Brother Rupert said, “Don’t you see?
He laughs too loud and sings off key!”
Clara was concerned about relations and such.
She said, “He plays with the children too much!”
Jed, the chairman of ministry troops,
said, “None of our leaders want him in their groups!”
But the ragged man went on his way,
serving the church on the hill by the bay.
Scrubbing the toilets and cleaning the floors—
these were the ragged man’s ministry chores.
On Sunday they dreaded his unsightly appearance
and prayed that he wouldn’t cause strange interference.
They said, “Our church has stood too long
to be tainted by him and his curious song.
This man’s a menace to this congregation!
He’ll tarnish our image and fine reputation.”
They were tired of this ragged man’s presence inside,
and they locked all the doors so he wouldn’t reside.
A wicked northern blew a blizzard their way
as the members sang hymns in the church by the bay.
They sang to drown out his normal arrival,
as the blizzard threatened the man’s mere survival.
As the church members sang, their voices grew stronger,
each heavenly note was held longer and longer.
The winds blew that storm to the bay like no other
and covered the corpse of that unwanted brother.
The storm passed and they went on their way,
the members of the church on the hill by the bay.
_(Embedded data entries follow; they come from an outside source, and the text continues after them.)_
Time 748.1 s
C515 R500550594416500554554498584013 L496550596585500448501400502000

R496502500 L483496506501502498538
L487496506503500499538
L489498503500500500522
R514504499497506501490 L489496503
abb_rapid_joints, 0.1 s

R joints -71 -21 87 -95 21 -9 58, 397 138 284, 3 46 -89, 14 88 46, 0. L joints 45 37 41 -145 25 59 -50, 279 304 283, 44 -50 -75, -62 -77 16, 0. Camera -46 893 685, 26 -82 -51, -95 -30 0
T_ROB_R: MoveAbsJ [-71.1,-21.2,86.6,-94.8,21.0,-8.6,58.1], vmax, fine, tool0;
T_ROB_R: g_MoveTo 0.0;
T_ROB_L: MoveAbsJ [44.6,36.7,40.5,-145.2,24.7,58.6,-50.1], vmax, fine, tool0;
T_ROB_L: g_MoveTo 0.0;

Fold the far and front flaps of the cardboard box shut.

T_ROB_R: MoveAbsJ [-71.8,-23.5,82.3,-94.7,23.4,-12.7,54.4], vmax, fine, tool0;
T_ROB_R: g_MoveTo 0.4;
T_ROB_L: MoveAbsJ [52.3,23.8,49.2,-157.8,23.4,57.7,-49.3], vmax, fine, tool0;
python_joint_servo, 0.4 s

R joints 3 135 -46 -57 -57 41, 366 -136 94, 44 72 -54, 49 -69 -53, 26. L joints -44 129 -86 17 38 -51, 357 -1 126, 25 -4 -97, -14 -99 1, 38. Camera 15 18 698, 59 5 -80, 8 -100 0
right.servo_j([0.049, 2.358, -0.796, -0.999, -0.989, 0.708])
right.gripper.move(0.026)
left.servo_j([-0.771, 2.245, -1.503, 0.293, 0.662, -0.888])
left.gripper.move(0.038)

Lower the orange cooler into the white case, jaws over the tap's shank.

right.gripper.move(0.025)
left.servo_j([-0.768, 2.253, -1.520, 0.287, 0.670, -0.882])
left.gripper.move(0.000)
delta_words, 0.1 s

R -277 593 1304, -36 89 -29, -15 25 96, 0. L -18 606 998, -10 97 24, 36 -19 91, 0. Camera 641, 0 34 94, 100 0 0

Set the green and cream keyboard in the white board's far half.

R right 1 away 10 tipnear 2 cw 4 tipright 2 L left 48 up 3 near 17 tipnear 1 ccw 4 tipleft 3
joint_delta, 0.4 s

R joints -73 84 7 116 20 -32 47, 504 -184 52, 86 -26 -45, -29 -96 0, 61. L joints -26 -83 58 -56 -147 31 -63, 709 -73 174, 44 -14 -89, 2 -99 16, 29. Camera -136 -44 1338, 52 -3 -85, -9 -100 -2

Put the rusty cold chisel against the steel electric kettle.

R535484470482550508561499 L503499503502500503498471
They didn’t see the heap of snow
nor the ragged man buried below.
Yet beneath his old gloves buried deep in the snow
were the wounded hands pierced by nails long ago.
If they had looked closer at this man with no bed,
they’d have seen thorn-driven scars on the brow of his head.
And if they had embraced him, they surely would have cried,
for they would have felt the sacred wounds on his back and his side.
And if they had sought to know this man so odd—
they would have met face-to-face—Holy—Omnipotent—God.